Have you heard this request. I hear it almost daily. A user of the behind-the-firewall search system at the investment bank I worked for until the meltdown last week end, makes it almost impossible for a bank employee to search the Internet or the company’s own Web site from a desktop computer in the company.

Last time I checked, I need to search what’s on my servers, what’s on my Web site, and what’s on my Web log. I have multiple search systems to “find” my own private information. Vendors take great delight in giving me their software to use. I have many systems to use. I also have a hosted search service on my ArnoldIT.com Web site and this Web log. I use Blossom Software’s system. Alan Feuer is an acquaintance of mine, and he is proactive, usually thinking one step ahead of me. Plus, his code is solid.

But you have to figure out how to use your in-house, behind-the-firewall system to make “public” information available from your behind-the-firewall search system. The solution I encounter is using the behind-the-firewall crawler to index the public facing Web site. But there’s some sand in the gears; namely, users see duplicate results. In some cases, the information from the behind-the-firewall servers and the Web server are out of sync; that is, the data are different. Your co-workers are not eager to figure out which “fact” is correct. When your co-worked is getting heat from her boss to hurry up, a search system that poses problems to users is–to use the vernacular–a search system that “sucks”.

Ah, you think, we’ll federate. The only problem is that federation requires that you obtain, integrate, configure, and deploy a federation component. You have a “now” problem. I’ve just identified some steps that can easily consume three months or more at a mid-sized organization. In a government agency, you are looking at a one-year effort.

What do you do? Punt? Ignore it? Look for a short cut? Few, very few, solve this problem, and it is resolvable.

Let’s Look at the “Real” Issue

At this point, you are probably wondering, “Why is this guy making such a big deal of a non-problem?” Pandia called me a contrarian, and I am going to show you some more evidence about my willingness to push back against glib dismissals.

Here’s your “real” problem. The behind-the-firewall user wants to search the content on the public facing Web server. Users find that it is easier to locate the information they need to do their job by using Google. You, as the owner of this problem, have to face this fact–your search system doesn’t work very well.

You can’t hide from me. I’m the person hired by your company to figure out why the million dollar behind-the-firewall system is not being used. I am supposed to determine the “fix” for employees who use Google to locate the information needed to do routine functions such as finding the phone number of a key vendor. The in-house system can’t do this without timing out. Furthermore, the behind-the-firewall system doesn’t have “current” information. The marketing department does a better job of putting product descriptions on the public facing Web site, and that information doesn’t appear on the in-house system as quickly. In short, the in-house system sucks. Searching the organization’s Web site on Google or some other public search system is better. You know what I hear, “Find out what these guys are doing with our million dollars. I’m not spending any more money on a search system that no one uses.”

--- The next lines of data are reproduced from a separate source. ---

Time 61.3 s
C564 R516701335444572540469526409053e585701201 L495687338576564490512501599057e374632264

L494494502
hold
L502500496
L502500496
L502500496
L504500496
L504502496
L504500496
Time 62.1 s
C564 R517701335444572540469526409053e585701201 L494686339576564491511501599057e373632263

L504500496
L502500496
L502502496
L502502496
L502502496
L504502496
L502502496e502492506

So what do you do? The answer is, “You have to realize that you have been trapped in an illusion.” Your world is not what you think you see. Search is not tidy, and it is not really “technology”. Search means figuring out the specifics of the information your colleagues need to do their jobs. You need to create an information process that makes available to the search systems your constituencies use. Notice that I am not saying, “The search system you licensed because you were looking for a quick fix” or “The search system you licensed because it was easier to go with the really friendly vendor with the great demo”.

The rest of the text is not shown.